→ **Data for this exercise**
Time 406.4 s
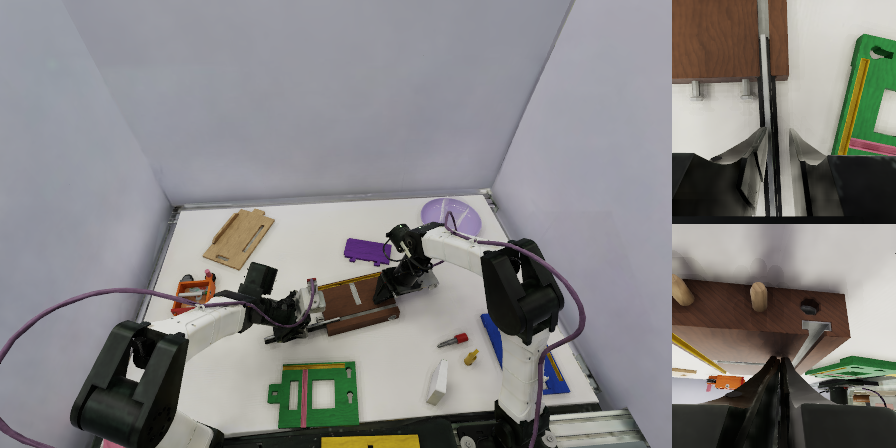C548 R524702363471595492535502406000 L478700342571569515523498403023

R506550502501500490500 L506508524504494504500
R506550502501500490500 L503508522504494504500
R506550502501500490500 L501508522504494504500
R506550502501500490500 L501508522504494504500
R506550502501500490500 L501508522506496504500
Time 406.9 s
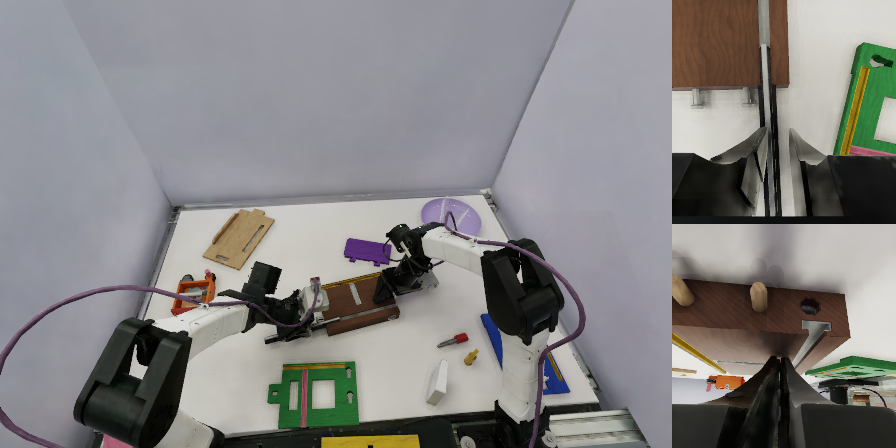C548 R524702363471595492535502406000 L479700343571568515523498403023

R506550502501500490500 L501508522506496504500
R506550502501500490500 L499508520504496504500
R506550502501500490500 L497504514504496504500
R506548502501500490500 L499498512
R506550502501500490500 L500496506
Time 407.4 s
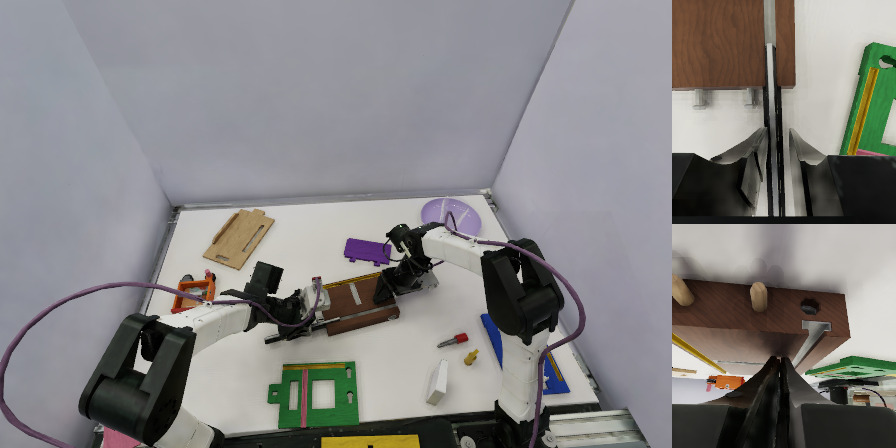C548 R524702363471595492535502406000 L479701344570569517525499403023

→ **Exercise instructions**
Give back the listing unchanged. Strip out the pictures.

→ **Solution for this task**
Time 406.4 s
C548 R524702363471595492535502406000 L478700342571569515523498403023

R506550502501500490500 L506508524504494504500
R506550502501500490500 L503508522504494504500
R506550502501500490500 L501508522504494504500
R506550502501500490500 L501508522504494504500
R506550502501500490500 L501508522506496504500
Time 406.9 s
C548 R524702363471595492535502406000 L479700343571568515523498403023

R506550502501500490500 L501508522506496504500
R506550502501500490500 L499508520504496504500
R506550502501500490500 L497504514504496504500
R506548502501500490500 L499498512
R506550502501500490500 L500496506
Time 407.4 s
C548 R524702363471595492535502406000 L479701344570569517525499403023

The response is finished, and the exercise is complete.